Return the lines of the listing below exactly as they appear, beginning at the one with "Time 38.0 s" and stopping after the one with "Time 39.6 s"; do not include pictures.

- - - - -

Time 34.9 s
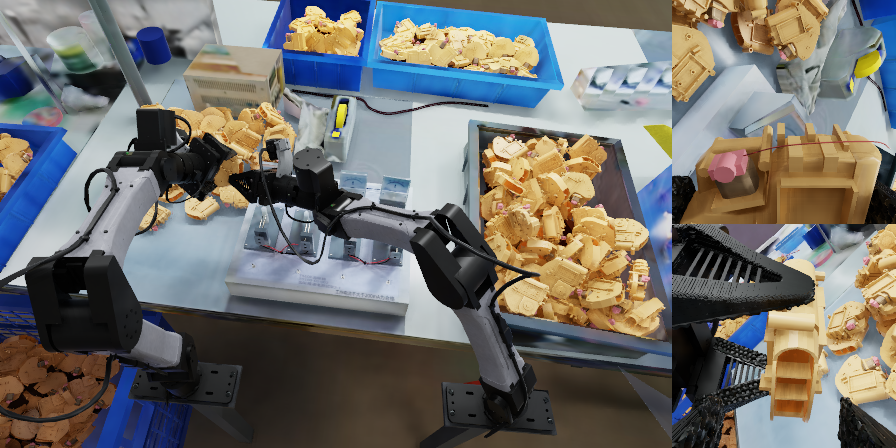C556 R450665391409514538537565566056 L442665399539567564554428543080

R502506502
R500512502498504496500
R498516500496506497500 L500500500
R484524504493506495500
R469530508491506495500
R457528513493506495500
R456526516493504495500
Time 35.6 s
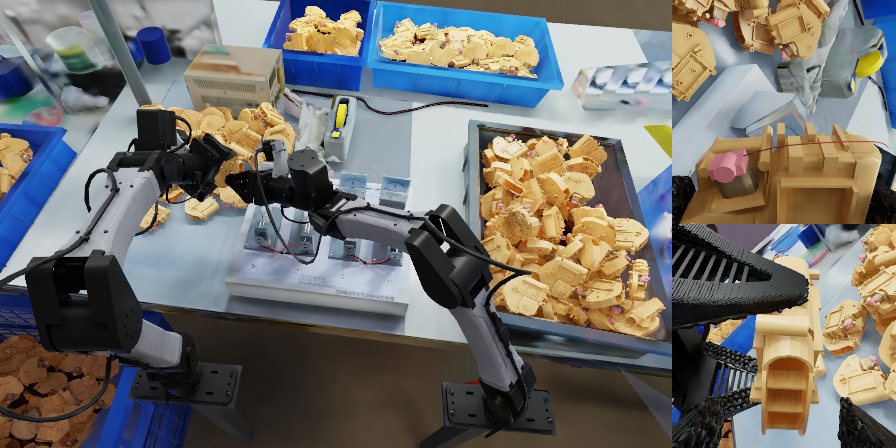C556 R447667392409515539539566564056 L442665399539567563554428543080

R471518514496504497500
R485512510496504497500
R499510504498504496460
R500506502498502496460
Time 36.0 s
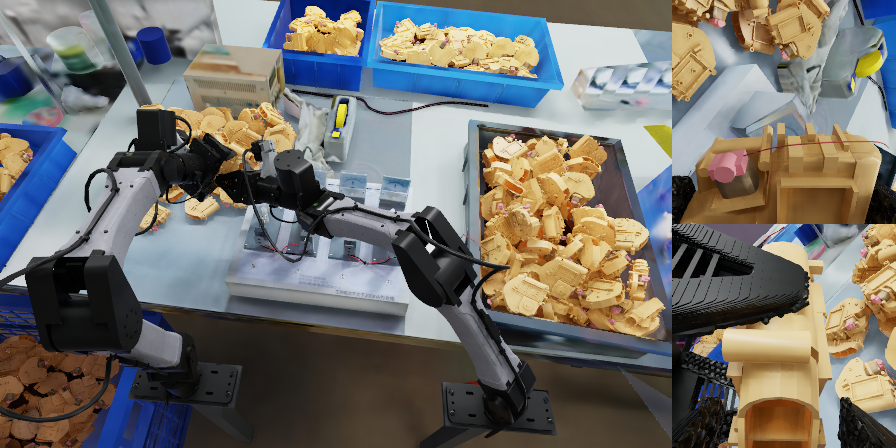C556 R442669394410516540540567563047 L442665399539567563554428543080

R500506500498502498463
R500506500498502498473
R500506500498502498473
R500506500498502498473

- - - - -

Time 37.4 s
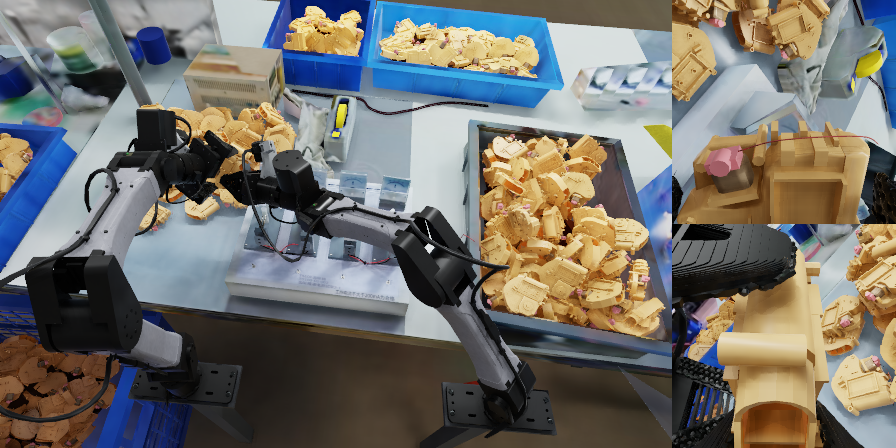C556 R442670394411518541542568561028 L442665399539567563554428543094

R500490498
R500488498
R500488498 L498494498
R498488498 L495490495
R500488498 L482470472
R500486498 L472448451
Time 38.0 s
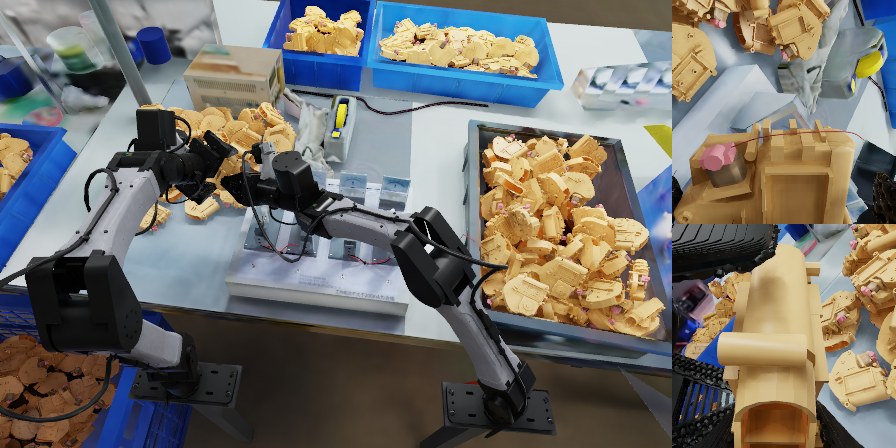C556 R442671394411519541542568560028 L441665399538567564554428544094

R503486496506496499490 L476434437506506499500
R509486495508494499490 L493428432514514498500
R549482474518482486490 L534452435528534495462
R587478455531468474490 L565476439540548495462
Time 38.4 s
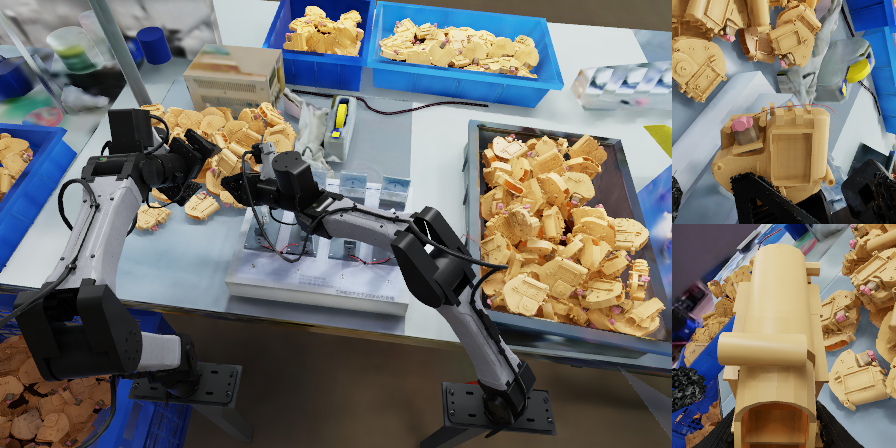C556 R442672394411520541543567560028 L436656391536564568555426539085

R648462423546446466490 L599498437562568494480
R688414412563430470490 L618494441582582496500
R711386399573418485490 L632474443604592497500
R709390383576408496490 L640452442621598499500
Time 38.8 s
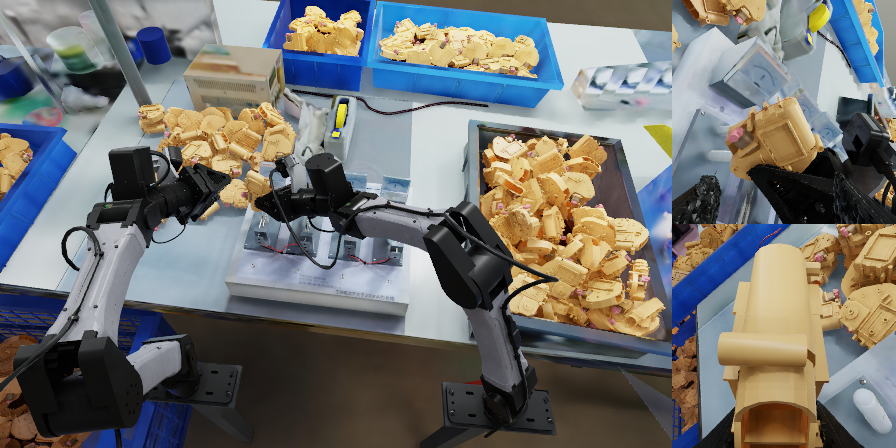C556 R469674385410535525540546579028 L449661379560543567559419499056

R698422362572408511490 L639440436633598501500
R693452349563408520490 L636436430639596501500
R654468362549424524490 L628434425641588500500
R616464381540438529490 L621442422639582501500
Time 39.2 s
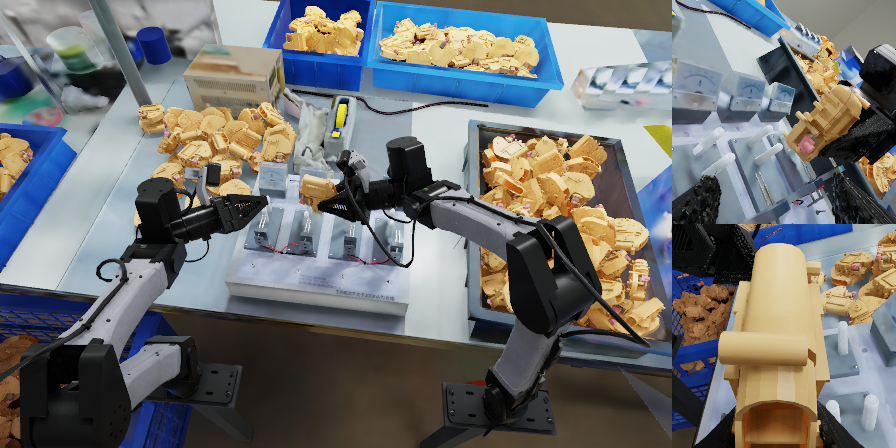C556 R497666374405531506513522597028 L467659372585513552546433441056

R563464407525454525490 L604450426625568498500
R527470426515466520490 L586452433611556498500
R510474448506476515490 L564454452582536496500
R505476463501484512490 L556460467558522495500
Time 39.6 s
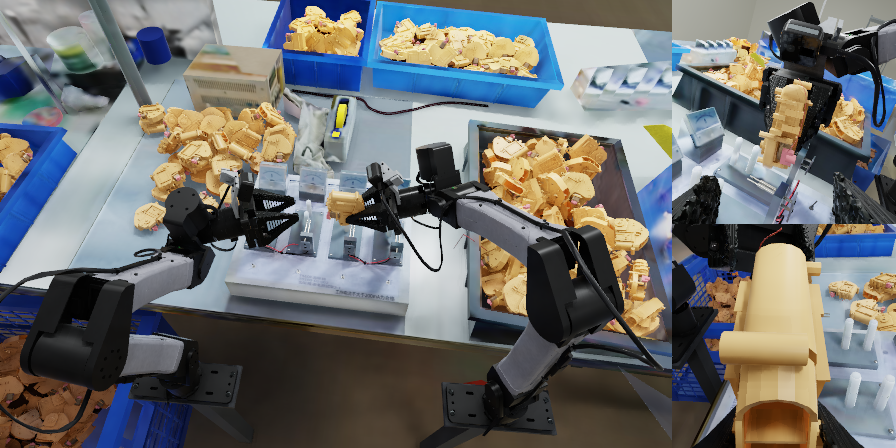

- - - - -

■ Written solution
Time 38.0 s
C556 R442671394411519541542568560028 L441665399538567564554428544094

R503486496506496499490 L476434437506506499500
R509486495508494499490 L493428432514514498500
R549482474518482486490 L534452435528534495462
R587478455531468474490 L565476439540548495462
Time 38.4 s
C556 R442672394411520541543567560028 L436656391536564568555426539085

R648462423546446466490 L599498437562568494480
R688414412563430470490 L618494441582582496500
R711386399573418485490 L632474443604592497500
R709390383576408496490 L640452442621598499500
Time 38.8 s
C556 R469674385410535525540546579028 L449661379560543567559419499056

R698422362572408511490 L639440436633598501500
R693452349563408520490 L636436430639596501500
R654468362549424524490 L628434425641588500500
R616464381540438529490 L621442422639582501500
Time 39.2 s
C556 R497666374405531506513522597028 L467659372585513552546433441056

R563464407525454525490 L604450426625568498500
R527470426515466520490 L586452433611556498500
R510474448506476515490 L564454452582536496500
R505476463501484512490 L556460467558522495500
Time 39.6 s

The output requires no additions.